When developing an operating system on top of seL4 you do not have
the luxury of using a debugger such as gdb. Your best bet is a combination
of dprintf
and objdump
. If you are doing the project on a
Linux machine (using our linux toolchain) you can also use the backtrace function,
combined with a script for parsing objdump output to obtain a primitive stack trace.
Debugging Faults
All exceptions result in a context switch to the seL4 kernel. The kernel exports fault handling policies to user level by sending an IPC to the appropriate IPC endpoint (see Chapter 5 of the seL4 manual). For applications such as console_test, the assigned endpoint will usually be the IPC endpoint that SOS waits on in the syscall_loop. SOS on the other hand is initialised with no fault endpoint and hence is expected to ensure that it does not cause a fault.
SOS faults
Below is an example of code that triggers a page fault from the SOS main
function.
int main(void) { init_muslc(); /* bootinfo was set as an environment variable in _sel4_start */ char *bi_string = getenv("bootinfo"); ZF_LOGF_IF(!bi_string, "Could not parse bootinfo from env."); /* register the location of the unwind_tables -- this is required for * backtrace() to work */ __register_frame(&__eh_frame_start); seL4_BootInfo *boot_info; if (sscanf(bi_string, "%p", &boot_info) != 1) { ZF_LOGF("bootinfo environment value '%s' was not valid.", bi_string); } debug_print_bootinfo(boot_info); printf("\nSOS Starting...\n"); NAME_THREAD(seL4_CapInitThreadTCB, "SOS:root"); // cause a fault at 0xDEADBEEF *((char*)0xDEADBEEF) = 0;
When this code runs, the following output is displayed in the picocom
terminal:
SOS Starting... Caught cap fault in send phase at address (nil) while trying to handle: vm fault on data at address 0xdeadbeef with status 0x92000045 in thread 0xffffff807efd6400 "SOS:root" at address 0x407c50 With stack: 0x4e59c0: 0x0 0x4e59c8: 0x48966c 0x4e59d0: 0x4e5a78 0x4e59d8: 0x0 0x4e59e0: 0x0 0x4e59e8: 0x0 0x4e59f0: 0x5ea000 0x4e59f8: 0x4895ec 0x4e5a00: 0x4e5a78 0x4e5a08: 0x4ac025 0x4e5a10: 0x48965c 0x4e5a18: 0x0 0x4e5a20: 0x4e5af0 0x4e5a28: 0x0 0x4e5a30: 0x0 0x4e5a38: 0x0
What's going on here? First, a page fault is triggered by the
dereference of invalid address 0xDEADBEEF
. Then, seL4
attempts to send a page fault IPC to the fault handling endpoint of
SOS. However, SOS doesn't have a fault handling endpoint, as it
is set to the default value of 0, an empty slot in the cspace. As a
result, a double fault is sent, which means the thread is
stopped by the kernel, and in debug mode, the above output is
produced.
From the output, observe that SOS caused a vm fault with the following important values:
- The fault address, 0xdeadbeef.
- The exception status register, 0x92000045
- The address of the instruction that faulted, 0x407c50
The fault address
The fault address is the invalid address which caused a vm fault (a TLB translation error). This is 0xdeadbeef, the address we tried to write to. Note that invalid addresses will not always trigger a vm fault: if you are unlucky enough to accidentally derefence a mapped address no fault will occur.

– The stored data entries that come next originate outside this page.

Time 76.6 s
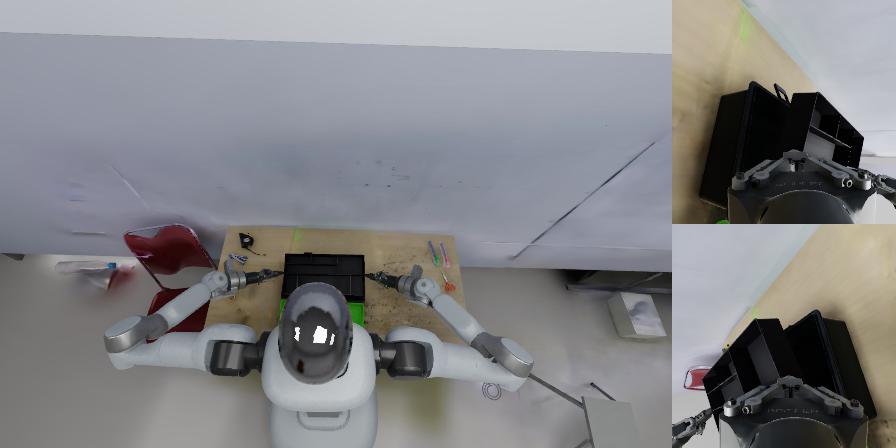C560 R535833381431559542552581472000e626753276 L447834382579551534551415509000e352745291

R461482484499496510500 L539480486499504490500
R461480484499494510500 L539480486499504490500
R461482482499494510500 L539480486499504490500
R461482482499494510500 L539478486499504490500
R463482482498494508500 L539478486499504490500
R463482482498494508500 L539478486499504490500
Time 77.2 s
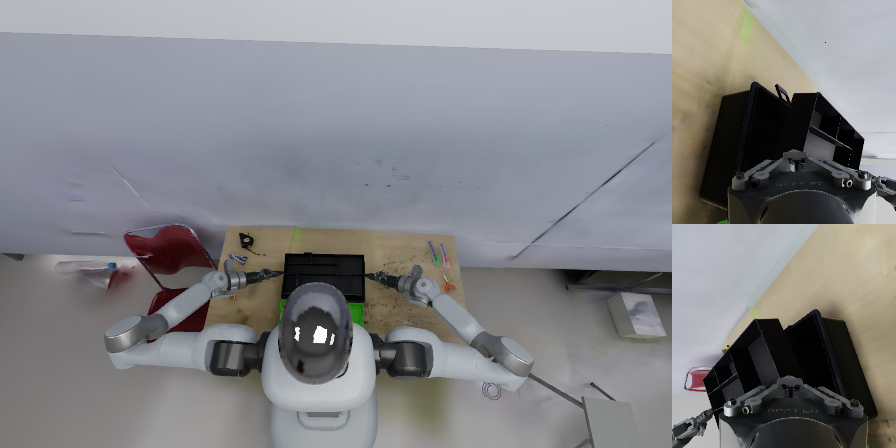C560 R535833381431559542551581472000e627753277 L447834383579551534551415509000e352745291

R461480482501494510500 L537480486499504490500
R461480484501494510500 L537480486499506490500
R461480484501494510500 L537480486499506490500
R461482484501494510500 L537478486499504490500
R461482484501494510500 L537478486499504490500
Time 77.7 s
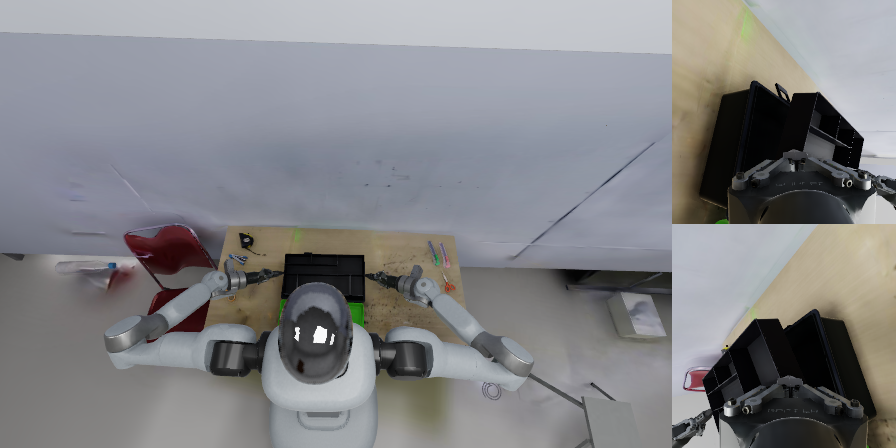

The exception status register
The exception status register is referred to as far_el1
on 64-bit ARM architectures (aarch64) and DFSR
on 32-bit
ARM architectures (aarch32). To decode the value, look at section
D.10.4 of the ARMv8 Architecture reference
manual
The fault address register
The most useful address is the fault address register, which contains
the value of the instruction pointer at the time of the fault. This
value can then be looked up with the objdump
tool to to determine the context of fault.
Application faults
When an application thread is created, an appropriate fault handler IPC endpoint should be
set in the thread's TCB (see Chapter 5 of the seL4 manual). If the application causes a fault
and IPC will be sent to the assigned fault endpoint. Message registers provide important
information regarding the cause and location of the fault.
objdump
may then be used to determine the context of
fault.
Using objdump
Whenever you cause a fault, you should be able to see the current program
counter printed out. You can use objdump
to find where the offending code is.
Pass to objdump the location of the binary that faulted: in this case, it's the sos binary, located in the build directory:
aarch64-linux-gnu-objdump -Dlx build/projects/aos/sos/sos | less
You can now use the searching facility in less
to search
for the faulting address. In this case I find the following fragment
of output:
407c44: 97fff6dc bl 4057b4/home/alyons/aos-2019-test/build/../projects/aos/sos/src/main.c:516 407c48: d297dde0 mov x0, #0xbeef // #48879 407c4c: f2bbd5a0 movk x0, #0xdead, lsl #16 407c50: 3900001f strb wzr, [x0] /home/alyons/aos-2019-test/build/../projects/aos/sos/src/main.c:519 407c54: f9401ba1 ldr x1, [x29,#48]
We can see that the error has occurred on code at line 516 of main.c, exactly where we triggered a fault by trying to write to 0xDEADBEEF.
If the fault occurs in an application (such as console_test or sosh) rather than SOS, the following command should be used, with APP_NAME substituted for the name of the application you are debugging:
aarch64-linux-gnu-objdump -Dlx projects/aos/apps/APP_NAME/APP_NAME | less
More on objdump
objdump
is a very handy utility for working out exactly what is
where in an executable so you can work out what exactly is going wrong.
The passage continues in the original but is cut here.